© JUNGE FREIHEIT Verlag GmbH & Co. KG www.jungefreiheit.de 46/21 / 12. November 2021

Umwelt
Touristischer Gegenwind
Volker Kempf

Im Ländle hat der Widerstand gegen die Windkraftausbaupläne von Grün-Schwarz einen Namen: Martin Herrenknecht. Der 79jährige Chef der weltbekannten Tunnelbohrfirma schaltet im regionalen Blätterwald Anzeigen gegen die Windindustrie im Schwarzwald. Das fällt auf. Weniger auffällig, aber nicht minder wichtig ist der Widerstand der Tourismusbranche gegen Windkraftstandorte. Da findet schnell zusammen, was zusammengehört. Der Zweckverband Hochschwarzwald Tourismus (HTG) lud mit der Landschafts- und Naturschutzinitiative (Lena) kürzlich ins Kurhaus Schluchsee ein, Hauptredner war Herrenknecht. Der Vortrag war für Beherbergungsbetriebe gedacht, nicht für die breite Öffentlichkeit. Das könnte man als gelebte Versammlungsfreiheit in Coronazeiten abhaken. Nicht so unter Windkraftbefürwortern, 40 Klimaaktivisten hatten sich mit Transparenten, Fridays-for-Future-Fahne und einem Banner mit der Aufschrift „Windräder. Ja bitte“ vor dem Kurhaus positioniert, wie die Regionalpresse berichtete.

In der Rheinebene ist bereits eine neue Generation von Windanlagen mit Höhen von 250 Metern projektiert.

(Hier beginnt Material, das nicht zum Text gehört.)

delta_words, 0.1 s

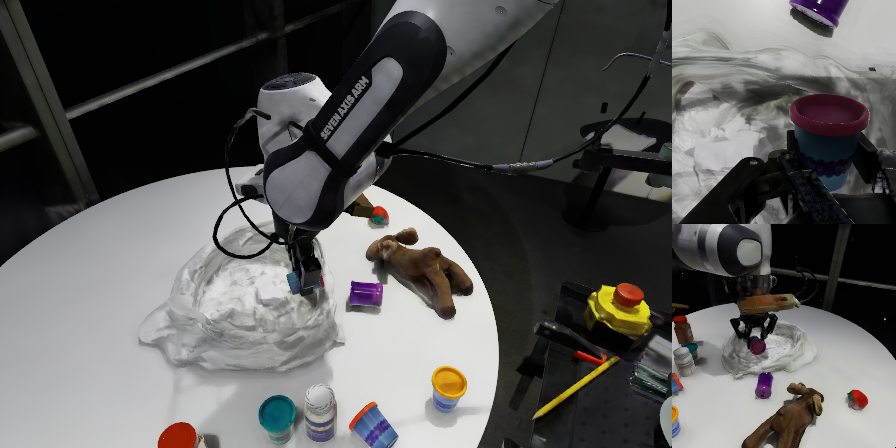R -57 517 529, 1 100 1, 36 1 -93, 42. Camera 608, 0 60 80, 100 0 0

Auch Volker Finke, von 1991 bis 2007 Trainer des SC Freiburg, sei in den Kurort im Naturpark Südschwarzwald angereist. Er erwarte, so der 73jährige Ex-Fußballtrainer, daß die grün-schwarze Landesregierung den geplanten Windkraftausbau durchsetze. Für ein höheres Ziel, den Klimaschutz, versteht sich. Herrenknecht selbst betont immer wieder, nicht generell gegen Windkraft zu sein. Auch aus der Schwarzwälder Tourismusbranche klingt das immer wieder an. In touristisch sensiblen Regionen hätten Windrotoren aber nichts zu suchen, lautet hier die Stoßrichtung. Wo die Interessen eines ganzen Berufsstandes berührt werden, regt sich etwas. Doch in der Rheinebene ist bereits eine neue Generation von Anlagen mit Höhen von 250 Metern projektiert. Noch kann sich das kaum jemand vorstellen. Was das für das Weltklima unter dem Strich bringen soll, bleibt auch windig. Wenn dann nicht einmal mehr vegane Tierschützer den Vogeltotschlag ins Feld führen, muß die Lage ernst sein. Da werden Dogmen errichtet; sie sind besonders hartnäckig und werden mit zivilreligiösem Eifer verteidigt.